如何在google-colaboratory上永久上传数据?

时间:2018-05-19 13:52:51

标签: python google-colaboratory

当我使用以下代码上传数据时,一旦断开连接,数据就会消失。

from google.colab import files

uploaded = files.upload()

for fn in uploaded.keys():
  print('User uploaded file "{name}" with length {length} bytes'.format(
      name=fn, length=len(uploaded[fn])))

请建议我上传数据的方法,以便即使在数天断开连接后数据仍保持完整。

2 个答案:

答案 0 :(得分:1)

我将数据永久保存在google驱动器中的.zip文件中,并使用以下代码将其上传到google colabs VM。

将其粘贴到单元格中,然后更改file_id。
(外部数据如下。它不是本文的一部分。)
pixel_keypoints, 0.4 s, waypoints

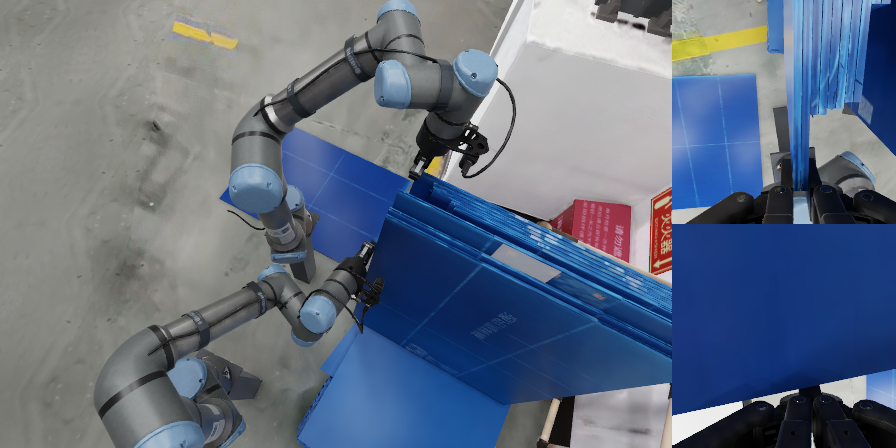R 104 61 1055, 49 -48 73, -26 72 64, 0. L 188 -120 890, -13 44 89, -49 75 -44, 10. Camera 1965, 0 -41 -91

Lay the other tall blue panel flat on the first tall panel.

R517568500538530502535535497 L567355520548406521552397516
您可以在google drive中找到文件网址中的file_id。 (右键单击文件 - >获取可共享链接 - >打开后找到URL的一部分?id =)

#@title uploader
file_id = "1BuM11fJJ1qdZH3VbQ-GwPlK5lAvXiNDv" #@param {type:"string"}
!pip install -U -q PyDrive

from pydrive.auth import GoogleAuth
from pydrive.drive import GoogleDrive
from google.colab import auth
from oauth2client.client import GoogleCredentials

# 1. Authenticate and create the PyDrive client.
auth.authenticate_user()
gauth = GoogleAuth()
gauth.credentials = GoogleCredentials.get_application_default()
drive = GoogleDrive(gauth)

# PyDrive reference:
# https://googledrive.github.io/PyDrive/docs/build/html/index.html


from google.colab import auth
auth.authenticate_user()

from googleapiclient.discovery import build
drive_service = build('drive', 'v3')

# Replace the assignment below with your file ID
# to download a different file.
#
# A file ID looks like: 1gLBqEWEBQDYbKCDigHnUXNTkzl-OslSO

import io
from googleapiclient.http import MediaIoBaseDownload

request = drive_service.files().get_media(fileId=file_id)
downloaded = io.BytesIO()
downloader = MediaIoBaseDownload(downloaded, request)
done = False
while done is False:
  # _ is a placeholder for a progress object that we ignore.
  # (Our file is small, so we skip reporting progress.)
  _, done = downloader.next_chunk()

fileId = drive.CreateFile({'id': file_id }) #DRIVE_FILE_ID is file id example: 1iytA1n2z4go3uVCwE_vIKouTKyIDjEq
print(fileId['title'])  
fileId.GetContentFile(fileId['title'])  # Save Drive file as a local file

!unzip {fileId['title']}

答案 1 :(得分:0)

在GDrive中保存数据很好(@skaem)。

如果您的数据包含代码,我建议您在colab笔记本的开头简单git clone来自Github(或任何其他代码版本控制服务)的源存储库。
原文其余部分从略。